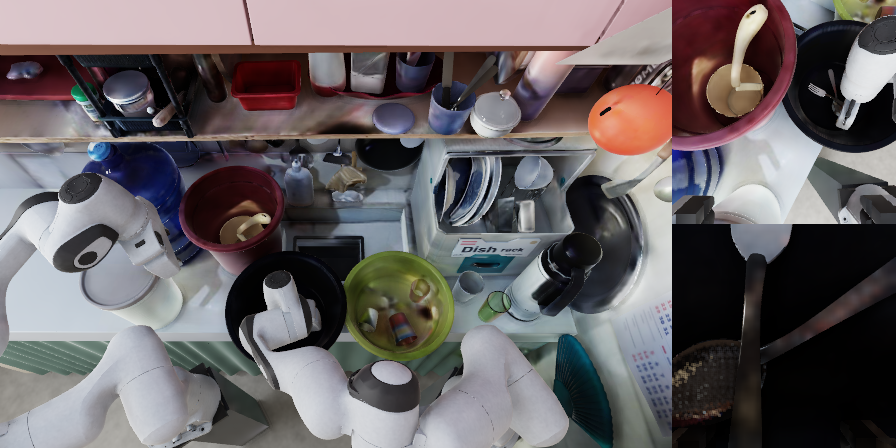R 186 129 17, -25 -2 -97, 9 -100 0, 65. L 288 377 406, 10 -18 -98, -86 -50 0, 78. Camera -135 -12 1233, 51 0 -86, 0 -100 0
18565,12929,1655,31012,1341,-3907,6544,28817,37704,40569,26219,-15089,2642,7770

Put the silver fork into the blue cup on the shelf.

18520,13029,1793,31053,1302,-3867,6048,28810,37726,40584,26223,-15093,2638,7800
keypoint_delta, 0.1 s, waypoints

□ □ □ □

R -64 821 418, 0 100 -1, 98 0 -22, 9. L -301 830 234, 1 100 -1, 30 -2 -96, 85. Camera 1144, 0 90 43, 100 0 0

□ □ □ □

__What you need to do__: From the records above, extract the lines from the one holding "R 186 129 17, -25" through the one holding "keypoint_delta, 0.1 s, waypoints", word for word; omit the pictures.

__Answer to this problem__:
R 186 129 17, -25 -2 -97, 9 -100 0, 65. L 288 377 406, 10 -18 -98, -86 -50 0, 78. Camera -135 -12 1233, 51 0 -86, 0 -100 0
18565,12929,1655,31012,1341,-3907,6544,28817,37704,40569,26219,-15089,2642,7770

Put the silver fork into the blue cup on the shelf.

18520,13029,1793,31053,1302,-3867,6048,28810,37726,40584,26223,-15093,2638,7800
keypoint_delta, 0.1 s, waypoints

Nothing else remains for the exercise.